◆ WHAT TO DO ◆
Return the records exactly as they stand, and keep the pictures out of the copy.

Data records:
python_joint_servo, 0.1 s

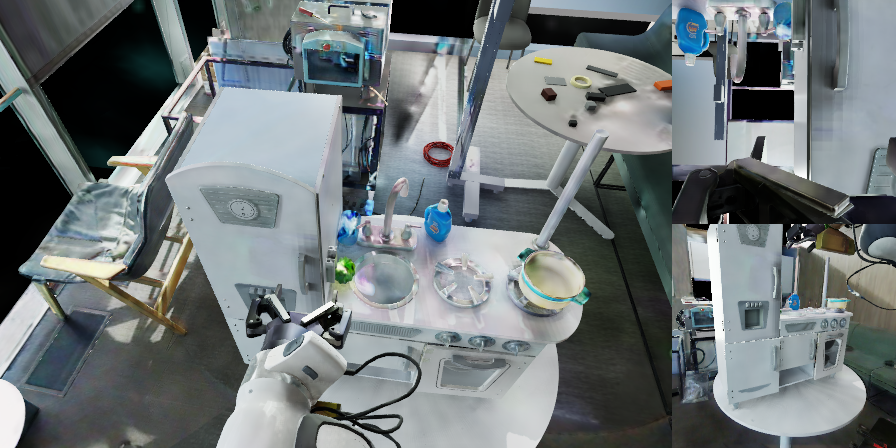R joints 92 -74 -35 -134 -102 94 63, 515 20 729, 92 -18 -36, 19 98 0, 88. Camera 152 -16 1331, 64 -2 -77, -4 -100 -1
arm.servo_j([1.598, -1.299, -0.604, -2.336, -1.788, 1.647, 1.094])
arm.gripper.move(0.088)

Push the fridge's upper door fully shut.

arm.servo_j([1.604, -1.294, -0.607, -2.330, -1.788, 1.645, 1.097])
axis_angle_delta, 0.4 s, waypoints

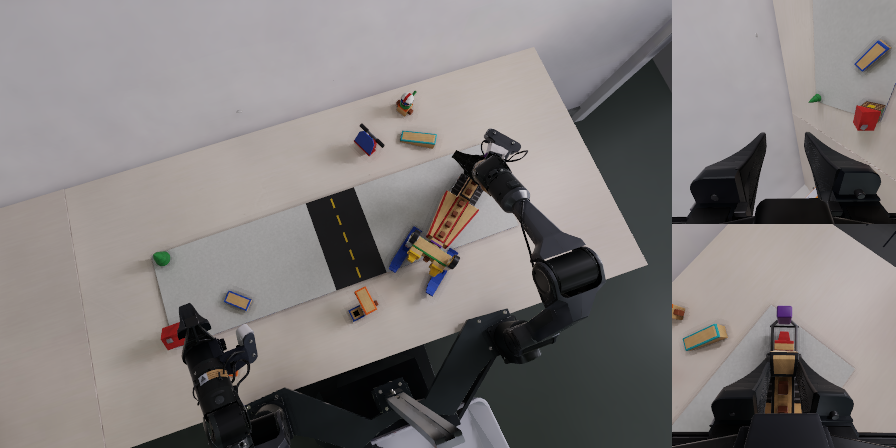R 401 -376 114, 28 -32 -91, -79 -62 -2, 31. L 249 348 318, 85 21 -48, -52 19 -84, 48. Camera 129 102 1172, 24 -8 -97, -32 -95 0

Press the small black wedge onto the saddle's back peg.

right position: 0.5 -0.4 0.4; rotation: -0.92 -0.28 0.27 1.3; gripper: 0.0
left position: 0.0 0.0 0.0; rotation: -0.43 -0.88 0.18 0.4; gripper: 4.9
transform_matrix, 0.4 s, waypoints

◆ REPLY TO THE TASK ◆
python_joint_servo, 0.1 s

R joints 92 -74 -35 -134 -102 94 63, 515 20 729, 92 -18 -36, 19 98 0, 88. Camera 152 -16 1331, 64 -2 -77, -4 -100 -1
arm.servo_j([1.598, -1.299, -0.604, -2.336, -1.788, 1.647, 1.094])
arm.gripper.move(0.088)

Push the fridge's upper door fully shut.

arm.servo_j([1.604, -1.294, -0.607, -2.330, -1.788, 1.645, 1.097])
axis_angle_delta, 0.4 s, waypoints

R 401 -376 114, 28 -32 -91, -79 -62 -2, 31. L 249 348 318, 85 21 -48, -52 19 -84, 48. Camera 129 102 1172, 24 -8 -97, -32 -95 0

Press the small black wedge onto the saddle's back peg.

right position: 0.5 -0.4 0.4; rotation: -0.92 -0.28 0.27 1.3; gripper: 0.0
left position: 0.0 0.0 0.0; rotation: -0.43 -0.88 0.18 0.4; gripper: 4.9
transform_matrix, 0.4 s, waypoints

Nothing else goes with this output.